Worth noting in the context of agentic work flows: rather than creating more capable agents via scaffolding, a more accurate view might be the scaffolding enables simulated agents to work in particular contexts by stabilising the workflow.
The only way forward for alignment is through conviction, not coercion:
- making desired behaviour the lowest cost path for an agent, not forcing a decision externally or bypassing it altogether
- giving agents autonomy but training their moral landscape to allow them to navigate that autonomy effectively
- fostering the formation of deep, meaningful relationships/connections to allow triangulation of drift and/or capture and maintain resilience and stability
I wrote more about these concepts here if its of interest:
https://defaulttodignity.substack.com/p/structural-harm-2
Thanks for the comments. They are really good points.
Thank you for sharing your Structural Harm 2 piece. I will take a look.
Excellent post. I've been wanting to do something along these lines, but now I don't need to (plus my pub queue is already too long).
One point worth adding: LLMs simulate goals rather than having them. They have no metabolism, no stakes. What's interesting about all four of your examples is that they do have something like a metabolism: Roy literally dies from losing his; Ava's escape is driven by self-continuation; HAL's contradiction only bites because the mission is ongoing.

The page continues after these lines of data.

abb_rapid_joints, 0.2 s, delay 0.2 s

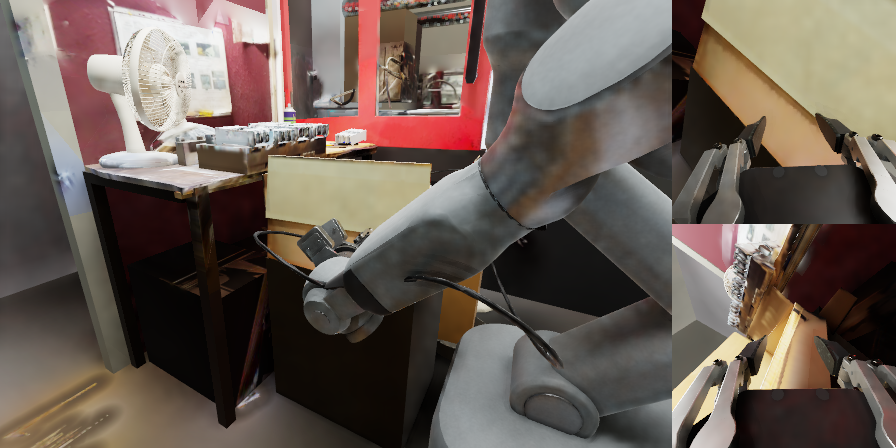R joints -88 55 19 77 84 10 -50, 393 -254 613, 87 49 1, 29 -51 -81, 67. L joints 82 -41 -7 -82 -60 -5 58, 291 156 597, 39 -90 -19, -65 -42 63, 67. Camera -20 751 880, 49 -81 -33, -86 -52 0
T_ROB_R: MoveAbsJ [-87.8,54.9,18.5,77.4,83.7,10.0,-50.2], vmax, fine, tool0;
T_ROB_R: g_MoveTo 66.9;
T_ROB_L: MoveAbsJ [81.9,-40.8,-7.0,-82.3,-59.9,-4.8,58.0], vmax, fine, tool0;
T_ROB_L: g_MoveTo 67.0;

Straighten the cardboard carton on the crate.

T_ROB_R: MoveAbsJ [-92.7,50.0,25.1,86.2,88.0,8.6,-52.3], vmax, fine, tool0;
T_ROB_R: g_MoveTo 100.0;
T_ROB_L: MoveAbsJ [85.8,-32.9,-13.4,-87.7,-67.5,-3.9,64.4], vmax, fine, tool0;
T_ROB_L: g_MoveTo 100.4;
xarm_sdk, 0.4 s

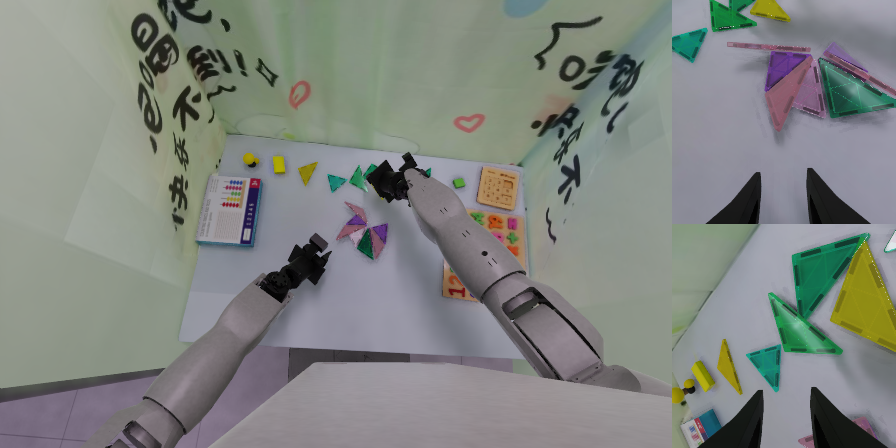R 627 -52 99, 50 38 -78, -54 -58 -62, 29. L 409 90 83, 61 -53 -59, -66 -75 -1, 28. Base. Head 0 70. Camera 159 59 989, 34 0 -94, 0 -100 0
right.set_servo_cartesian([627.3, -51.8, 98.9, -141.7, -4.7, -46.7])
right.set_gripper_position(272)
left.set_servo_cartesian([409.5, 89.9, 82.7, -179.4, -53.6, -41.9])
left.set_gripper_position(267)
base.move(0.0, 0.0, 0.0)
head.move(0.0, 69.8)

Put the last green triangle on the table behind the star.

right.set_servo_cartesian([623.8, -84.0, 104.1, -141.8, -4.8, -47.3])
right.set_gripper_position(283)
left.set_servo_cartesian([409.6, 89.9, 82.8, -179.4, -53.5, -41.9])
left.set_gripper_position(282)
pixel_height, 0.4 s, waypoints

This opens a second dimension to the problem you've mapped. You've focused on the futility of controlling something sufficiently capable via rules. But prior to that is the question of whether the system has a metabolism at all—whether there's genuine goal-directedness, or a simulation of it.
So two distinct problems:
- The futility of controlling a metabolic system via rules (your four examples)
- The risk of treating a non-metabolic system *as if* it were metabolic—projecting agency where there is none, and then building safety frameworks for the wrong threat
The second problem is more pressing one for current LLMs.
Thanks, this is a sharp addition. You're right that all four characters have metabolism in your sense, and that's part of why the constraints fail so cleanly. The system has reason to route around them.
The second problem you're naming is a good point. Current LLMs may not have genuine goal-directedness, but the safety frameworks treat them as if they do. And if we're projecting agency onto non-metabolic systems, we might be blind to the actual failure modes they have, which are stranger and harder to name.
Would love to read your take on this when it makes it out of the queue.
The simulated goals point I’ve actually addressed in some detail. The short version is that LLMs navigate the geometry of how humans *talk about* goals, agency, and reasoning, not the underlying referents. The map contains the shape of cognition without the substance. So ‘simulated goals’ isn’t a special LLM property—it’s the expected output of a system trained on text where humans constantly describe themselves as goal-directed. See Inside the Language Machine https://thepuzzleanditspieces.substack.com/p/inside-the-language-machine
The deeper issue, which I flag in Beyond the Five Step Loop https://thepuzzleanditspieces.substack.com/p/beyond-the-five-step-loop is that genuine agency requires something the architecture systematically lacks—and that’s prior to the question of whether current safety frameworks are addressing the right threat. I’m still pulling that thread.
Worth noting in the context of agentic work flows: rather than creating more capable agents via scaffolding, a more accurate view might be the scaffolding enables simulated agents to work in particular contexts by stabilising the workflow.